POST SMTP Mailer WordPress Plugin
It has recently been found that the POST SMTP Mailer WordPress plugin, a widely used email delivery tool utilized by about 300,000 websites, contains two vulnerabilities that could potentially give attackers total control over a site’s authentication. Security researchers Sean Murphy and Ulysses Saicha from Wordfence found these vulnerabilities and immediately notified the plugin’s vendor.
There is a critical vulnerability named CVE-2023-6875 that has been identified in a plugin, which is an authorization bypass flaw. This vulnerability is present in the plugin’s connect-app REST endpoint and is caused by a type juggling issue. The vulnerability affects all plugin versions up to version 2.8.7.
An unauthorized attacker can reset the API key and obtain sensitive log data, including password reset emails, by taking advantage of the CVE-2023-6875 vulnerability. The attacker can manipulate a function in the mobile app and set a valid token with a zero value for the authentication key through a specific request. By triggering a password reset for the site’s administrator, the attacker can then access the key from within the application, change it, and effectively lock the legitimate user out of their own account.
If the attacker gains administrator privileges, they gain full control over the site, enabling them to plant backdoors, modify plugins and themes, edit and publish content, or redirect users to malicious destinations. This can lead to severe consequences, including data theft or loss, financial loss, or reputational damage. Therefore, it is crucial to patch the vulnerability as soon as possible to prevent any potential exploitation.
The POST SMTP Mailer plugin has been found to have two vulnerabilities. The second vulnerability, identified as CVE-2023-7027, is a cross-site scripting (XSS) issue that arises due to insufficient input sanitization and output escaping. The vulnerability was reported on December 19, 2023, and a proof-of-concept (PoC) was shared the following day. The plugin’s vendor has released a patch for this XSS issue on January 1, 2024.
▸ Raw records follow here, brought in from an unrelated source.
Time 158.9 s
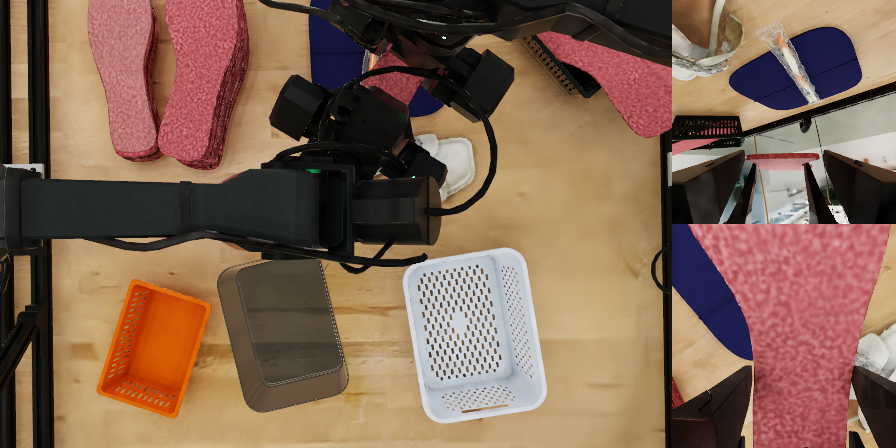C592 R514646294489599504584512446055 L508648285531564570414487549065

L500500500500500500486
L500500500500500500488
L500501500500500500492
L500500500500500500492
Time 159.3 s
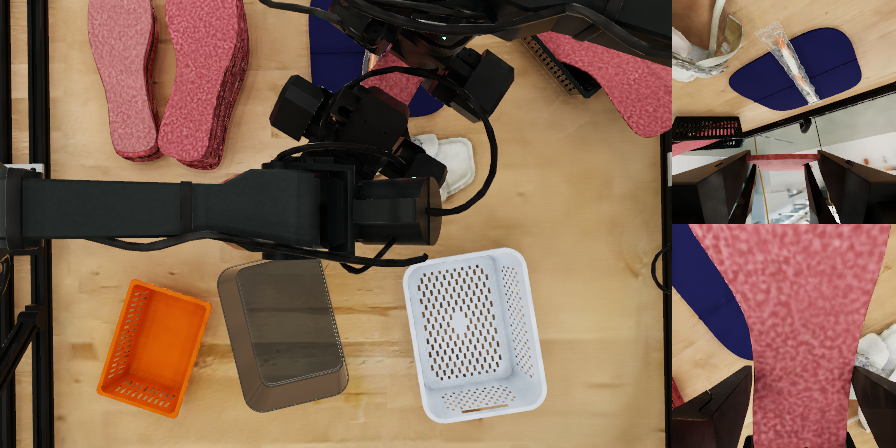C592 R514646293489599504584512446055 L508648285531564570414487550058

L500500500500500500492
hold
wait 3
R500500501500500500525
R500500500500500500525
Cross-site scripting (XSS) vulnerabilities are a common type of security issue that occurs when an application fails to correctly sanitize user input, allowing malicious scripts to be injected into web pages. In the case of the POST SMTP Mailer plugin, this vulnerability could be exploited by an attacker to inject malicious scripts into the plugin’s output. This could potentially affect all users who interact with the affected pages.
The attack could be carried out by an attacker sending a specially crafted link to a victim or by having the victim visit a compromised website that contains a malicious script. Once the victim clicks on the link or visits the compromised website, the attacker could execute arbitrary code on the victim’s system, potentially leading to the theft of sensitive information. Therefore, it is crucial for users of the POST SMTP Mailer plugin to update to the latest version as soon as possible to mitigate the risk of exploitation.
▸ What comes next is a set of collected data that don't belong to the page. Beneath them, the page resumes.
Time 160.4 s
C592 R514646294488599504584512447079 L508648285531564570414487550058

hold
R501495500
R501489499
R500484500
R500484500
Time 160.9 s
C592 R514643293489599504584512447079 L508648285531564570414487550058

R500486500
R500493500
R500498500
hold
The vendor’s prompt response to releasing a patch for the XSS vulnerability is commendable, as it helps protect users from potential attacks. It is crucial for website owners utilizing the POST SMTP Mailer plugin to update to the latest version as soon as possible to mitigate the risk associated with these vulnerabilities.
In conclusion, the discovery of these vulnerabilities in the POST SMTP Mailer WordPress plugin highlights the importance of regular security audits and prompt updates for all plugins and themes used on websites. Keeping software up-to-date is crucial to maintaining the security and integrity of a website. Additionally, website owners should consider implementing additional security measures, such as web application firewalls and security plugins, to further protect their sites from potential attacks.